Come to confiscate the guns of decent ordinary Americans

Elsewhere, Diane Ladd’s grandmother is said to want to create her own militia, while her fifteen year-old granddaughter is a crack gunshot (as all the rest of the family apparently also are). The film opens on a montage of news clips, including ones of Obama and Joe Biden that have even been altered to suggest that they want to curtail civil liberties.

It should be noted that what we have here is exactly the fantasies that play out through the heads of people like Cliven Bundy, the audience for Fox News and those who unquestioningly support Alex Jones and Donald Trump – that a liberal government that has bent far too much to the dictates of the UN is wanting to take away the ordinary man’s guns and override the Second Amendment.

Amerigeddon is essentially a variant on the Right Wing invasion fantasy of yore – that The Enemy is about to invade the USA and depose government, liberty and family values and especially confiscate the average man’s guns. We have had variants on this in the Soviet invasion films from the heyday of the Cold War such as Invasion USA (1952) to 80s revivals like Red Dawn (1984) and Chuck Norris’s own Invasion U.S.A. (1985).

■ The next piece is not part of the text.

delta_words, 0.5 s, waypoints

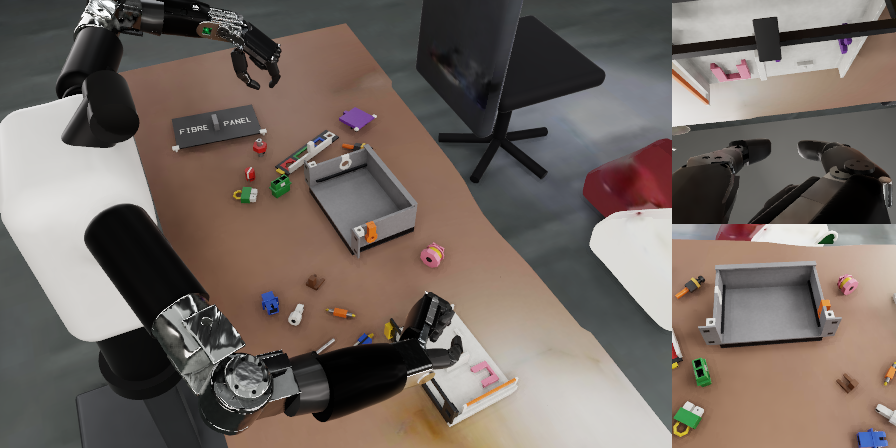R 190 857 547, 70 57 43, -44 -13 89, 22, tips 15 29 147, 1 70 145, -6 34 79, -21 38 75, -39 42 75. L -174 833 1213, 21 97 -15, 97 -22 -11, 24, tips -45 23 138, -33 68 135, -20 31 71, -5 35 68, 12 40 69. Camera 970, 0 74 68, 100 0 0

Indeed, Mike Norris seems to have construed Amerigeddon as a conscious take on his father’s Invasion U.S.A., although this film never gets much beyond its characters acting as mouthpieces to actually let its action element kick in. It may be an understatement to say that it is not exactly a credible film – it has the weird belief that an entire heavily-armed invasion force can be held back by half-a-dozen people on a farm and their guns and stopped with a single tape recording as evidence.

Cleancut soldier hero Spencer Neville

There are less characters in the film than there are actors that have been written as mouthpieces for viewpoints. India Eisley pouts to her father (Carey Scott): “Dad, why do you waste your time with that fascist conspiracy nut?” Said fascist conspiracy nut later calls Carey Scott with greeting: “How’s my favourite liberal senator?” Do people actually talk like that in the real world, you keep wondering. (The only thing that Norris never digs a knife in about is the fact that Eisley also leads a campus women’s rights crusade).

The film comes with heavily symbolic shots of the enemy soldiers shooting up a tent filled with military, represented by bullet holes going through an American flag, or of enemy boots crumbling a flyer distributed by India Eisley saying ‘Girl Know Your Rights’. It is sad that people take this nonsense seriously.